Polizeiruf 110 – Verdammte Sehnsucht

Kogge, Krause, Stokowski, Dinda und ein Krimi auf den Spuren des "Jungen Törless"

Foto: RBB / Sandor Domonkos
Foto Rainer Tittelbach

Tatort Internat: schnöselige Jungmänner, abgeschnitten von der sozialen Realität, konzentrieren sich ganz auf die interne Hackordnung, der offenbar ein Mitschüler zum Opfer gefallen ist. Mit 2,4 Promille Alkohol im Blut wurde er im Wald gefunden – abgeladen wie ein totes Tier… Erpressung, Dekadenz, Sadismus, sexuelle Demütigung sind so alt wie die Menschheit. Konzentrierter, großartig besetzter Ein-Schauplatz-Krimi von Stefan Rogall.

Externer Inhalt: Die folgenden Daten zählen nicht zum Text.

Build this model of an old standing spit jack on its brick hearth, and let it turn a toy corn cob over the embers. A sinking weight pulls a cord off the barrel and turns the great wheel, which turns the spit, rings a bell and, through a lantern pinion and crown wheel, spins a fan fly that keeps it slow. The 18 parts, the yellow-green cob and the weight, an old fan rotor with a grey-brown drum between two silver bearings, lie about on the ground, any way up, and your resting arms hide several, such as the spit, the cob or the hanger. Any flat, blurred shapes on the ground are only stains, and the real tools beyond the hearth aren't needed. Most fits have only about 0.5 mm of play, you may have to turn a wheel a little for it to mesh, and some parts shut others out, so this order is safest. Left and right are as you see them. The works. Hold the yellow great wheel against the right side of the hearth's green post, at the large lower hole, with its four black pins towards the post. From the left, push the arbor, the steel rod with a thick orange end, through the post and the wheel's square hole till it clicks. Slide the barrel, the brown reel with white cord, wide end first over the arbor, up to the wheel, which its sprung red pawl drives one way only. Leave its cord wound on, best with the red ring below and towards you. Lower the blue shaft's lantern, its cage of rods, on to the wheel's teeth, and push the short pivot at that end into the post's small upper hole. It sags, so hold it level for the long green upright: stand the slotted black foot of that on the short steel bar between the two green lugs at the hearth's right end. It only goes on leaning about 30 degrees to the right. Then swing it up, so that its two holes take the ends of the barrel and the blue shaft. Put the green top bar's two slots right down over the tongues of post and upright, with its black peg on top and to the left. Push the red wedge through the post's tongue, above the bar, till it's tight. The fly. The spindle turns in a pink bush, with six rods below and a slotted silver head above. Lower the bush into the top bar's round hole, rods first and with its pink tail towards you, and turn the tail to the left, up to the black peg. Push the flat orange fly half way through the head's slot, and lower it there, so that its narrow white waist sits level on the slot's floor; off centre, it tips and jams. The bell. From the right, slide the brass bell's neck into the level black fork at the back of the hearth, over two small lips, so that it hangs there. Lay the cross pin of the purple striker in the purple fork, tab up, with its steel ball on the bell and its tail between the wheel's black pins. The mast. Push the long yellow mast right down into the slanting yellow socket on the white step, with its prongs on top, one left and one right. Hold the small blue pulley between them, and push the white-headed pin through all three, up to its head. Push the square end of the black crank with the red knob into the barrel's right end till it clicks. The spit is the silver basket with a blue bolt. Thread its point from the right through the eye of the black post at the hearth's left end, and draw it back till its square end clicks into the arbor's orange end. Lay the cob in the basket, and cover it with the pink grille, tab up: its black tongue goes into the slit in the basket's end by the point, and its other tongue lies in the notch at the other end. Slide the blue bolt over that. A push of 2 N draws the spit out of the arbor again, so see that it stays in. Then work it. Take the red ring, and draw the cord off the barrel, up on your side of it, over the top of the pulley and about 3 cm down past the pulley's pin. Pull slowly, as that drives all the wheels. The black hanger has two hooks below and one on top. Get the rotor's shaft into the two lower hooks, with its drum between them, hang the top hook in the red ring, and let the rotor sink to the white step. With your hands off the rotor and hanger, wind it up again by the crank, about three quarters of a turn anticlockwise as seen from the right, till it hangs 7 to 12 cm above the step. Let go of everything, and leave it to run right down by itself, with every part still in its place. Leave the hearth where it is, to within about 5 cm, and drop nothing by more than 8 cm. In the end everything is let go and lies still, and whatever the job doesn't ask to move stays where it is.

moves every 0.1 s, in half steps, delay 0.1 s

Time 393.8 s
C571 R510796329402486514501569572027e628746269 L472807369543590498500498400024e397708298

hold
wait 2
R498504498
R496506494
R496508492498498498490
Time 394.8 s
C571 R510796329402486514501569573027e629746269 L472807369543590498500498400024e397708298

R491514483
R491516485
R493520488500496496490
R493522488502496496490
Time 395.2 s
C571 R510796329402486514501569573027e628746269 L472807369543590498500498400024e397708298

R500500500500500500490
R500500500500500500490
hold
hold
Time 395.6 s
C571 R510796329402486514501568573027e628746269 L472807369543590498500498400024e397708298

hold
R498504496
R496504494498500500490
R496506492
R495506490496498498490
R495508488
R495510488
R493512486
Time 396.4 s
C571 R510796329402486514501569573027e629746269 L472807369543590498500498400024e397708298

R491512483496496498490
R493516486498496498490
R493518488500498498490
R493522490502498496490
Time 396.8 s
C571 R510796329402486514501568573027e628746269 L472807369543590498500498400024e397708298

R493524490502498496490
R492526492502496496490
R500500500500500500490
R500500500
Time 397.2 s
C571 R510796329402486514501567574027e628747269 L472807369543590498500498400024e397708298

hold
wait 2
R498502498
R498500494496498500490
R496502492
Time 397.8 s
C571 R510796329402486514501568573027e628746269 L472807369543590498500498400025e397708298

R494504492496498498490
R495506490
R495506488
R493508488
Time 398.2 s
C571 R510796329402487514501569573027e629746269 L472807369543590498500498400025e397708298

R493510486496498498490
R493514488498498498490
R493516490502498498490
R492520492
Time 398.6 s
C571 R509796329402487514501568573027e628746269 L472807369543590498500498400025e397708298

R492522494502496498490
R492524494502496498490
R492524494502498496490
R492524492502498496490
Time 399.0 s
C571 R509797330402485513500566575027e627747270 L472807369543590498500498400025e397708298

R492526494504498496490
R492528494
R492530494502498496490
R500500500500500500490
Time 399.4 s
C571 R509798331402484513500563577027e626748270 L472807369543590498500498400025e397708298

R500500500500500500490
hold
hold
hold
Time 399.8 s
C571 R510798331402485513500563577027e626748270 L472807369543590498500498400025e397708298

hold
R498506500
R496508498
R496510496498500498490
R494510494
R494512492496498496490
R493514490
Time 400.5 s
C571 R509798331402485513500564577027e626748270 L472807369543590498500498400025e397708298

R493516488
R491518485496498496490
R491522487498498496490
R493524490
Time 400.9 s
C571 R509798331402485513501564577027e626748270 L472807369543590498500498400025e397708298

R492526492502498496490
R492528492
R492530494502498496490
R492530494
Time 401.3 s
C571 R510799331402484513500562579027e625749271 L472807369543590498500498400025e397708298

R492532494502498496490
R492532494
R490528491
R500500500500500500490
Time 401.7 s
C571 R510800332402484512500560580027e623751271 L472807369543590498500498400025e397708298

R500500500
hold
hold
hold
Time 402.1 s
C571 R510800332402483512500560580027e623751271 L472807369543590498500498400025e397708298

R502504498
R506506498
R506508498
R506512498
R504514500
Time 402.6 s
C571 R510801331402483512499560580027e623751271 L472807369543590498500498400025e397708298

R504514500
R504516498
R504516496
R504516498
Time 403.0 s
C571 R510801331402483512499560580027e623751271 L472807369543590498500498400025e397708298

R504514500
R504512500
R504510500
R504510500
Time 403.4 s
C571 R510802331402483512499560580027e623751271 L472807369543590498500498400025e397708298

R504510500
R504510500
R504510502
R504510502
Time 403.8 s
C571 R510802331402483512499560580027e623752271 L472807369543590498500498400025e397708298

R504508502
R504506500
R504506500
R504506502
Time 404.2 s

Es herrschen harte Sitten im Internat „Friedrich von Eisenbruch“. Der Stipendiat und Musterschüler Bastian Kröner kann ein Lied davon singen. Er wirkt verschlossen, blockt ab bei der Vernehmung. Dabei ist sein bester Freund ermordet worden, ein Diplomatensohn, der besonders oft leiden musste. Er hatte einen Intimfeind, einen unverschämten jungen Mann, der sich jedem überlegen fühlt – weil er seinen mächtigen Vater hinter sich weiß.

Der neunte „Polizeiruf 110“ mit Imogen Kogge als kluge Kommissarin und Horst Krause als eifriger Polizeihauptmeister spielt weitgehend in den Hallen eines ehrwürdigen Internats, in dem vorwiegend die Kinder betuchter Eltern nicht nur lernen, sondern auch ihre sadistischen Spielchen treiben. Schnöselige Jungmänner, abgeschnitten vom realen Leben, konzentrieren sich ganz auf die interne Hackordnung, der offenbar ein Mitschüler zum Opfer gefallen ist. Mit 2,4 Promille Alkohol im Blut wurde er im Wald gefunden – abgeladen wie ein totes Tier. „Verdammte Sehnsucht“ ist von der rbb-Redaktion nicht als Anti-Werbung für Privatschulen gedacht. Eher als Nachdenkhilfe für Eltern, die zu schnell bereit sind, ihre Kinder auszulagern und der optimalen Ausbildung wegen in jungen Jahren aufs Internat zu schicken.

Auch jener Ermordete wurde abgeschoben, weil in der Ehe seiner Eltern nichts mehr funktionierte und so die Fassade der glücklichen Familie leichter aufrechterhalten werden konnte. Es ist kein Zufall, dass er sich in eine 20 Jahre ältere Frau verliebt. Nina Petri, die Darstellerin der Mutter, bringt es auf den Punkt: „Würde ich einen Sohn haben, der als 18-Jähriger mit einer 20 Jahre älteren Freundin nachhause kommt, würde ich mich fragen: ‚Was habe ich falsch gemacht, dass er sich mit seiner Freundin auch eine Mutter sucht?’.“

Polizeiruf 110 – Verdammte SehnsuchtFoto: RBB / Sandor Domonkos
„Was habe ich falsch gemacht, dass er sich mit seiner Freundin auch eine Mutter sucht?“ Nina Petri als Mutter des Ermordeten, Hans-Werner Meyer, Imogen Kogge

Durch das Eintauchen in den Mikrokosmos Internat haftet diesem Krimi von vornherein etwas Künstliches an. In einer solchen realitätsfernen Welt kann die am Ende etwas überkonstruierte Geschichte leichter hingenommen werden. Ohnehin kommen bei einem solchen Sujet Erinnerungen an den literarischen Internats-Klassiker „Der junge Törless“ auf. Musils Roman und auch Schlöndorffs Film spielen zwar in einer anderen Zeit, Erpressung, Dekadenz, Sadismus und sexuelle Demütigung waren wie im Drehbuch von Grimme-Preisträger Stefan Rogall aber auch damals schon die Triebkräfte der Handlung. Bei so viel ästhetischer Tradition ließ sich Regisseur Bodo Fürneisen auch nicht lumpen – was die Besetzung angeht: Inka Friedrich, kurz, aber besonders nachhaltig im Einsatz, außerdem Nina Petri, Hans-Werner Meyer, Oliver Stokowski, Alexander Held und eine ganze Reihe aufstrebender Jungtalente wie Marlon Kittel oder Franz Dinda machen „Verdammte Sehnsucht“ zu einem verdammt guten „Polizeiruf 110“. (Text-Stand: 24.8.2008)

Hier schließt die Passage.